Segundo especialistas como Demis Hassabis (DeepMind) e Yann LeCun (Meta), ainda estamos longe da chamada Inteligência Artificial Geral (IAG). Os modelos atuais não compreendem o mundo: eles o refletem estatisticamente. Enquanto isso, grandes potências e empresas de tecnologia transformaram a IA em um eixo estratégico de desenvolvimento. Passamos de modelos com milhões de parâmetros para outros com bilhões, como a IA Generativa, disponível ao público em geral, que requer insumos energéticos impensáveis há apenas cinco anos. Como tornar o progresso da IA compatível com a sustentabilidade energética?

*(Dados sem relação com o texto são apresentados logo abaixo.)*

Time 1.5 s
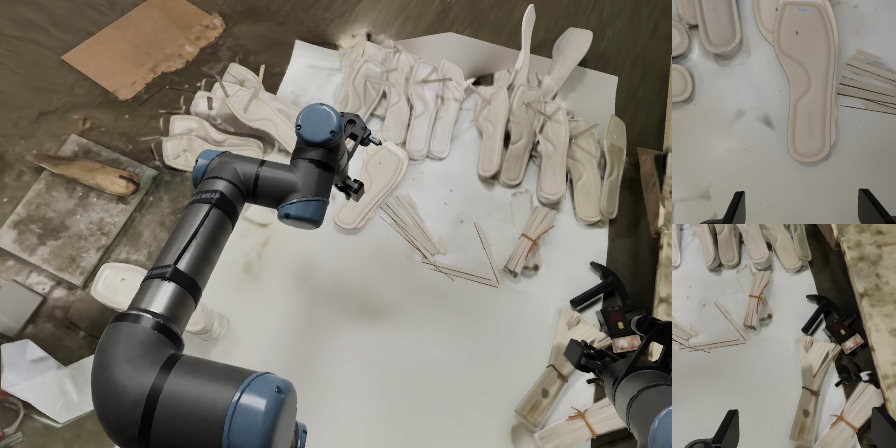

E é aqui que o diálogo entre a IA e a transição energética faz todo o sentido. Porque, embora possa não parecer, a IA tem sido uma aliada fundamental há anos em um dos desafios mais complexos e urgentes: a integração de energias renováveis em sistemas elétricos. O caso espanhol é paradigmático. Em um sistema onde a produção de energia solar e eólica depende do sol e do vento — variáveis meteorológicas incertas —, prever e equilibrar a geração e a demanda em tempo real é uma tarefa extremamente complexa.

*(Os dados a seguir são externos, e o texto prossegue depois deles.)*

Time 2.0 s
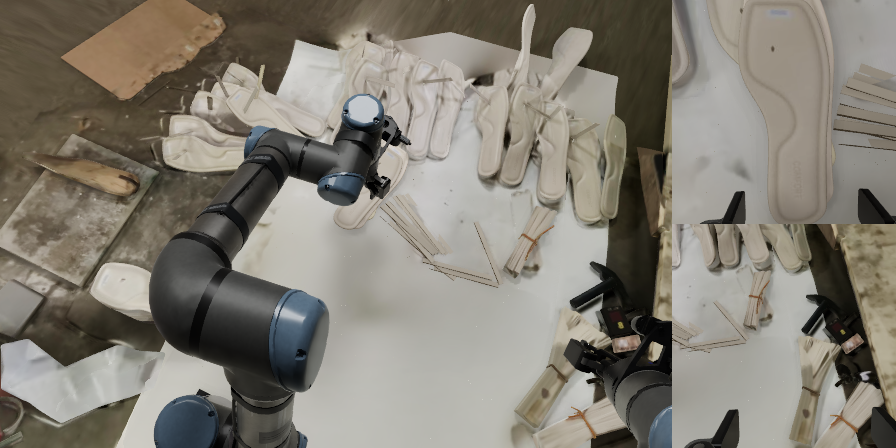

Há quase 20 anos, a Redeia opera o Centro de Controle de Energias Renováveis (CECRE), que monitora e controla a geração de energia renovável para garantir a segurança do fornecimento de energia elétrica. Lá, modelos de IA preveem quanta energia será consumida (demanda) e quanta será gerada (oferta). Cada vez que alguém liga uma torradeira ou desliga o ar-condicionado, a demanda muda. Esses modelos combinam dados meteorológicos, históricos e comportamentais para manter um equilíbrio constante entre consumo e produção, essencial para a segurança do sistema elétrico.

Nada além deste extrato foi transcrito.